Mutation, as a class of operators, serves the purpose of breaking out of local optima.
As successful genetic patterns are copied, they may begin to prematurely converge towards a good-but-not-great region.
With small, infrequent changes, solutions may hop towards nearby potential regions that could have been ignored.
Generation Advancement and Termination
Once a sufficiently large pool of individuals has been created by reproducing other solutions and mutating the results, we repeat ourselves. The new solutions must be scored, selected, reproduced, and then mutated. This cycle is ultimate architecture pattern of Genetic Algorithms. The passing of each generator can include transition functions of its own, this time on the scale of entire populations.

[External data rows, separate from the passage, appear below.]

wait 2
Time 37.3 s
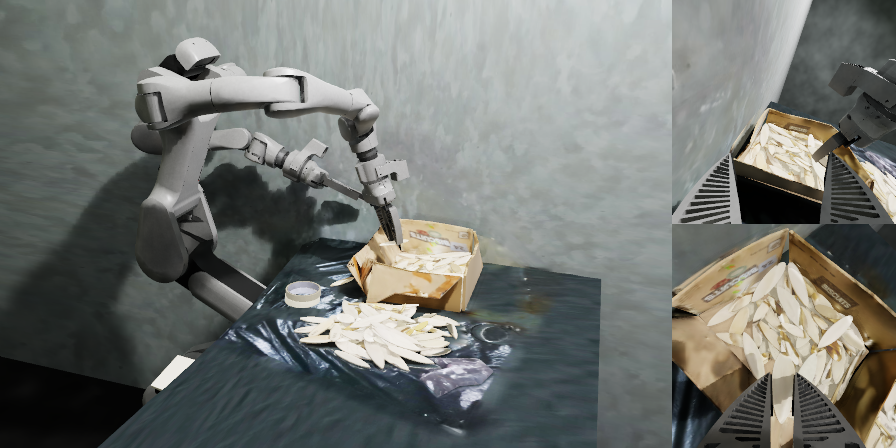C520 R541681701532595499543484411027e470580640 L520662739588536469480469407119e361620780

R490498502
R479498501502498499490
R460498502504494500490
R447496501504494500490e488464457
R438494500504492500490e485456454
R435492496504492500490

To preserve the best solution(s), and ensure the algorithm’s quality does not decrease over time, the elite individual from each generation is typically copied into the next generation. This may be further extended, copying the top n individuals between generations, but this must be balanced between preserving quality and premature convergence.
In either case, this process often repeats until one of three criteria is met:
- A pre-determined number of generations has passed
- A fitness threshold is crossed by the elite or by the average individual
- Convergence
The first criteria is straightforward. Without intervention, this cycle could execute indefinitely, and execution time can easily be controlled artificially. The number of generations varies from application to application, but often reaches into the hundreds. Likewise, the second criteria is pretty straightforward. We’re only interested in solutions that beat a benchmark we know or have hypothesized. Keep in mind that this criteria may lead to infinite execution if the criteria is unachievable or if the solutions converge beforehand.
So, what is convergence? It is the state when every individual in a population inherits the same genetic sequence and every solution is identical. This is a very hard state to break out of. Reproduction operators, like crossover and fitness-based scanning, will return identical solutions, adding to the problem. Mutation operators may change very small portions of solutions, but the probability of those differences propagating is small. Why? Well, unless the fitness score of a modified solution is extreme, the selection process will still be heavily weighted towards the convergent solution.
It should be noted that convergence is not necessarily a bad thing. If the optimal, or a near-optimal, solution has been found, we want our genetic sequences to begin mirroring traits of that solution. However, we want to balance this desire with a need for a wide and diverse gene pool. If our solutions are converging towards good-but-not-great solutions, we need genetic diversity to help draw our population towards other promising regions of our search space.